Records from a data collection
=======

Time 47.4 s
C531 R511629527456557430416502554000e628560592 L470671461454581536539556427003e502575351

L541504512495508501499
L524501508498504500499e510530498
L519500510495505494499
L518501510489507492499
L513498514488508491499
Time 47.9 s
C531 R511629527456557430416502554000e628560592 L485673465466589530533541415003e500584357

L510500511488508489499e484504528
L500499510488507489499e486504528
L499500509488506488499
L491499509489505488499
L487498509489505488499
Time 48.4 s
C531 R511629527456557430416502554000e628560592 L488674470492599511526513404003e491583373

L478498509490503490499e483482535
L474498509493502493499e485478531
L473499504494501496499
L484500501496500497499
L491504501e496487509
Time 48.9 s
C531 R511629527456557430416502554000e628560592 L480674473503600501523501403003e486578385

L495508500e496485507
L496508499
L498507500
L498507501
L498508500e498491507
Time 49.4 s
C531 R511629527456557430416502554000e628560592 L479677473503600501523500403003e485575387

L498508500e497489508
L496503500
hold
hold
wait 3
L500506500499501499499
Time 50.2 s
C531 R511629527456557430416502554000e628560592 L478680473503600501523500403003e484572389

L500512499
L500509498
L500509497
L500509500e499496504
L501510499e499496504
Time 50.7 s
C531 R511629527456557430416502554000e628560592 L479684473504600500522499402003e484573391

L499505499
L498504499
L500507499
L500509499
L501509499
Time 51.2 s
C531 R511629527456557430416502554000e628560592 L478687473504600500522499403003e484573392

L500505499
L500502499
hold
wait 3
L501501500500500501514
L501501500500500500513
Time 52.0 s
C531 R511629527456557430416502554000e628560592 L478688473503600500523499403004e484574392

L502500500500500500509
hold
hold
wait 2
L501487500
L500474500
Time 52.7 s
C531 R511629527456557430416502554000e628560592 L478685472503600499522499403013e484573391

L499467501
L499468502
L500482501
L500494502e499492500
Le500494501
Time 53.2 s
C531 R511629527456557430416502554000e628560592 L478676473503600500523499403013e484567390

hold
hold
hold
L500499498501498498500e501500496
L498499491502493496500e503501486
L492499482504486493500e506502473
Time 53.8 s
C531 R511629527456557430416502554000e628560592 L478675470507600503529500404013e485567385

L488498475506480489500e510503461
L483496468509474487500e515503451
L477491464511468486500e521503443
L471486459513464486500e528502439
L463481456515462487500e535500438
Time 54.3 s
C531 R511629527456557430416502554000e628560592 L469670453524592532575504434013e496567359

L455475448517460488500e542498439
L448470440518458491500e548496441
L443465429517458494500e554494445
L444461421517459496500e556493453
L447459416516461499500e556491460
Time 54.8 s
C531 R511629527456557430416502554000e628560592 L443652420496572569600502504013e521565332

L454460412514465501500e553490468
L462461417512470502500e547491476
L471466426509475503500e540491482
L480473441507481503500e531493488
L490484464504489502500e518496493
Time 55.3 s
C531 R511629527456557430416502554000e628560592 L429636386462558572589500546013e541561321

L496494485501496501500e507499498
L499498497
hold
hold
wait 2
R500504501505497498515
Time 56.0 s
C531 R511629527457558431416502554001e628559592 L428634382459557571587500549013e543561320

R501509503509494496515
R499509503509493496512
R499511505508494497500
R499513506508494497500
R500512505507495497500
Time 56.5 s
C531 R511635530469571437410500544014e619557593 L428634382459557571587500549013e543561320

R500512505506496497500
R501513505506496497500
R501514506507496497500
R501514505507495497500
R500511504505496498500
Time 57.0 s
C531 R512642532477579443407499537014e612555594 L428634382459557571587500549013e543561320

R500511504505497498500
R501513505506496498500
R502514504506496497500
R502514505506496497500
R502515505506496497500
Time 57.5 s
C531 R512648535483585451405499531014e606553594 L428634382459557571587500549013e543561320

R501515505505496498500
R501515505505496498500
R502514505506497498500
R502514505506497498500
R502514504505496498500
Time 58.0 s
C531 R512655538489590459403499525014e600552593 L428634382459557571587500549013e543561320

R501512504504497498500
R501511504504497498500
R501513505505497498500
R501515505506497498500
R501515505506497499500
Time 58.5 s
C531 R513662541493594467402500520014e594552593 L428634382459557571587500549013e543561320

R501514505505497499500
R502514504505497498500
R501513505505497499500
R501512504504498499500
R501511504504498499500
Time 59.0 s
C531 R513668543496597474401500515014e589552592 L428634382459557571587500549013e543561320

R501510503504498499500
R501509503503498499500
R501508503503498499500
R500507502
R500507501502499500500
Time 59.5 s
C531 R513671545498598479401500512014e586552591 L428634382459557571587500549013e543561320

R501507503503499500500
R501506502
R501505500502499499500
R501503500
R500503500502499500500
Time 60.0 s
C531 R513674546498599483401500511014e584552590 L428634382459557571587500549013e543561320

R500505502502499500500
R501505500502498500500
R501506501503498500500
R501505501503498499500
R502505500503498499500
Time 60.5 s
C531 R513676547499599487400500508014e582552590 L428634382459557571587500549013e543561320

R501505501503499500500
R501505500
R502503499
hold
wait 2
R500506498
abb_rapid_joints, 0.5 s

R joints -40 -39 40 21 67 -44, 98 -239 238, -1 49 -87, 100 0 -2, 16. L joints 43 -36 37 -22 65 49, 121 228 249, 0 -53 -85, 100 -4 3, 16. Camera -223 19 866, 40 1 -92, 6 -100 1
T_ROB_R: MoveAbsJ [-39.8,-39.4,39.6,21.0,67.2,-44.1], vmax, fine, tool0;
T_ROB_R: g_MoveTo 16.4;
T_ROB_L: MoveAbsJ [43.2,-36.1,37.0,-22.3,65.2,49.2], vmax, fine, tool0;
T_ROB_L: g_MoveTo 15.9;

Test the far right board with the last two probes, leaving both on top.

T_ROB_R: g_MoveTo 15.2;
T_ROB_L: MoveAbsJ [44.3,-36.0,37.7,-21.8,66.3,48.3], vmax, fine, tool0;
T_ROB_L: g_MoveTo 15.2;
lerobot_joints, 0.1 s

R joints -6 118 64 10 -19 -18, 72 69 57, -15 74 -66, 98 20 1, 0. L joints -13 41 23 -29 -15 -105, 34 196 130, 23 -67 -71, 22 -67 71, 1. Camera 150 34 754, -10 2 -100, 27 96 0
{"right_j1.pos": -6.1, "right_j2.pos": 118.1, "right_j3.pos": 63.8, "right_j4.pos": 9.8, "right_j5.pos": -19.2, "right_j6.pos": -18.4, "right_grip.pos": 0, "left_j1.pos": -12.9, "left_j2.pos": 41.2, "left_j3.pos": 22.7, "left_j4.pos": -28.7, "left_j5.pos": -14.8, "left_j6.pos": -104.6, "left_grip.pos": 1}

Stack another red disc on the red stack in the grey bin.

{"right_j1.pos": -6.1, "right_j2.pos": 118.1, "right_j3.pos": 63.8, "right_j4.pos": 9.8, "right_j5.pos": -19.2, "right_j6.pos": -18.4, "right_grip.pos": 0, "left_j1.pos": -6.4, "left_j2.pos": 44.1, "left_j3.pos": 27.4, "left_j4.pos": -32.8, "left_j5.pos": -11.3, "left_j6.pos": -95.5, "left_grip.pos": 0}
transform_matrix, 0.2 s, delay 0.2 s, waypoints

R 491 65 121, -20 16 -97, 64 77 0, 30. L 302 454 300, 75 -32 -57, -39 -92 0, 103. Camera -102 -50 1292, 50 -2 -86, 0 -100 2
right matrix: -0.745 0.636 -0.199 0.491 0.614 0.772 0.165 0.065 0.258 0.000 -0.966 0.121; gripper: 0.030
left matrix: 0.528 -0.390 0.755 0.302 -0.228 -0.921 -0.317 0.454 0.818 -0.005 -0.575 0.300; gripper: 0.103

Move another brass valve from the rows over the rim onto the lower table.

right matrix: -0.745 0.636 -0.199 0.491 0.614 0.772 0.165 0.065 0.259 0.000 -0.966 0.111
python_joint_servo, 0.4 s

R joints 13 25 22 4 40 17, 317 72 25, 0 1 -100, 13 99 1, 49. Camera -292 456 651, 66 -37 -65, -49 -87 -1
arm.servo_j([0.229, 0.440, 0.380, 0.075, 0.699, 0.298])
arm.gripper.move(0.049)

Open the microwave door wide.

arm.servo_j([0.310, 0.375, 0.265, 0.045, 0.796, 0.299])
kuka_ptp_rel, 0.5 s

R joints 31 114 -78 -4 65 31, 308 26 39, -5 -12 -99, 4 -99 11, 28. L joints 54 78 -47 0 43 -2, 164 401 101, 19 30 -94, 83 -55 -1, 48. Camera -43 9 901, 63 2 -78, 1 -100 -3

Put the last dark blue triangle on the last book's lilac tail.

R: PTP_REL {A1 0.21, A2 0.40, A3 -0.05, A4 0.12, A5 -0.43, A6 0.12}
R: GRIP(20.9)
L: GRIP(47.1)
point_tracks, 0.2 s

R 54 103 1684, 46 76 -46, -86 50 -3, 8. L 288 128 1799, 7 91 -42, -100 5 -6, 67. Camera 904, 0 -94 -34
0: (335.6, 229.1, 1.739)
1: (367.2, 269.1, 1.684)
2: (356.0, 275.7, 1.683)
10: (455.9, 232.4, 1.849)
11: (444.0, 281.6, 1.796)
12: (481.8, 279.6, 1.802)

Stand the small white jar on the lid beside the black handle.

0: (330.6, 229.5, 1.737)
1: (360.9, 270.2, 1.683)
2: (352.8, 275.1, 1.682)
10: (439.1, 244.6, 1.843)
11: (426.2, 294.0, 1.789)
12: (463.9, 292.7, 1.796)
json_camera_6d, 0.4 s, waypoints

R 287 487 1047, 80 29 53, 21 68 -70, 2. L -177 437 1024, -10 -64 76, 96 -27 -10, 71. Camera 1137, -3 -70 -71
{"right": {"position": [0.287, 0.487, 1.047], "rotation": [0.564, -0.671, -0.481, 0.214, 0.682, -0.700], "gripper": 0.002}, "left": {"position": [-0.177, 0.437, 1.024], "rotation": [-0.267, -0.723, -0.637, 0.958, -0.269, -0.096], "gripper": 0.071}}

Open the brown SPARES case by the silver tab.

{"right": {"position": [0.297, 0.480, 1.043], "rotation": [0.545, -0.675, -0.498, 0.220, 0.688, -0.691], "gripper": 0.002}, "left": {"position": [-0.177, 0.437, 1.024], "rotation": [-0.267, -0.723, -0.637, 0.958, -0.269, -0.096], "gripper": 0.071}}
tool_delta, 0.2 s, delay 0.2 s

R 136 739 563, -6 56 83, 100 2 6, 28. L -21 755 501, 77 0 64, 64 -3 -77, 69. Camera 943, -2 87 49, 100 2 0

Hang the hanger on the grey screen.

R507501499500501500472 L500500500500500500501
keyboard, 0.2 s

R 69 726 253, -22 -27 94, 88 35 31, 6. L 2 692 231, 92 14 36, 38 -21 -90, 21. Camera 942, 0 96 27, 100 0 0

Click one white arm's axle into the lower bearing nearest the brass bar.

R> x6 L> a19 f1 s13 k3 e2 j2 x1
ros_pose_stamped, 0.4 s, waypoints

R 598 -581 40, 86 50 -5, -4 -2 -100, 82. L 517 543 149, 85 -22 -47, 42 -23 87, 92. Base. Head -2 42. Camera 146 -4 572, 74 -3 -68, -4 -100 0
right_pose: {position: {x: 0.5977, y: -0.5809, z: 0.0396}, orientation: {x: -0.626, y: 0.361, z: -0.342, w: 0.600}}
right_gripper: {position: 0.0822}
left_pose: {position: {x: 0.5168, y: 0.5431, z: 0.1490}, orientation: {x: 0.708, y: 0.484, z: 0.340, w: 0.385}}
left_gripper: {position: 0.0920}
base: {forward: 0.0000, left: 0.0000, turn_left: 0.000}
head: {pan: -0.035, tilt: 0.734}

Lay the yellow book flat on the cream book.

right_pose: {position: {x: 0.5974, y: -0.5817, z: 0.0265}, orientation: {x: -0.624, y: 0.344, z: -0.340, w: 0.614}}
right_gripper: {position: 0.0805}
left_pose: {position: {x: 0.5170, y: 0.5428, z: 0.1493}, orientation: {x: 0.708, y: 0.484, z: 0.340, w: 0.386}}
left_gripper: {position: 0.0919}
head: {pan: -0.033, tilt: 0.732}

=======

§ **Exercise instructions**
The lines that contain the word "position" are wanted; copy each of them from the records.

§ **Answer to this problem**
{"right": {"position": [0.287, 0.487, 1.047], "rotation": [0.564, -0.671, -0.481, 0.214, 0.682, -0.700], "gripper": 0.002}, "left": {"position": [-0.177, 0.437, 1.024], "rotation": [-0.267, -0.723, -0.637, 0.958, -0.269, -0.096], "gripper": 0.071}}
{"right": {"position": [0.297, 0.480, 1.043], "rotation": [0.545, -0.675, -0.498, 0.220, 0.688, -0.691], "gripper": 0.002}, "left": {"position": [-0.177, 0.437, 1.024], "rotation": [-0.267, -0.723, -0.637, 0.958, -0.269, -0.096], "gripper": 0.071}}
right_pose: {position: {x: 0.5977, y: -0.5809, z: 0.0396}, orientation: {x: -0.626, y: 0.361, z: -0.342, w: 0.600}}
right_gripper: {position: 0.0822}
left_pose: {position: {x: 0.5168, y: 0.5431, z: 0.1490}, orientation: {x: 0.708, y: 0.484, z: 0.340, w: 0.385}}
left_gripper: {position: 0.0920}
right_pose: {position: {x: 0.5974, y: -0.5817, z: 0.0265}, orientation: {x: -0.624, y: 0.344, z: -0.340, w: 0.614}}
right_gripper: {position: 0.0805}
left_pose: {position: {x: 0.5170, y: 0.5428, z: 0.1493}, orientation: {x: 0.708, y: 0.484, z: 0.340, w: 0.386}}
left_gripper: {position: 0.0919}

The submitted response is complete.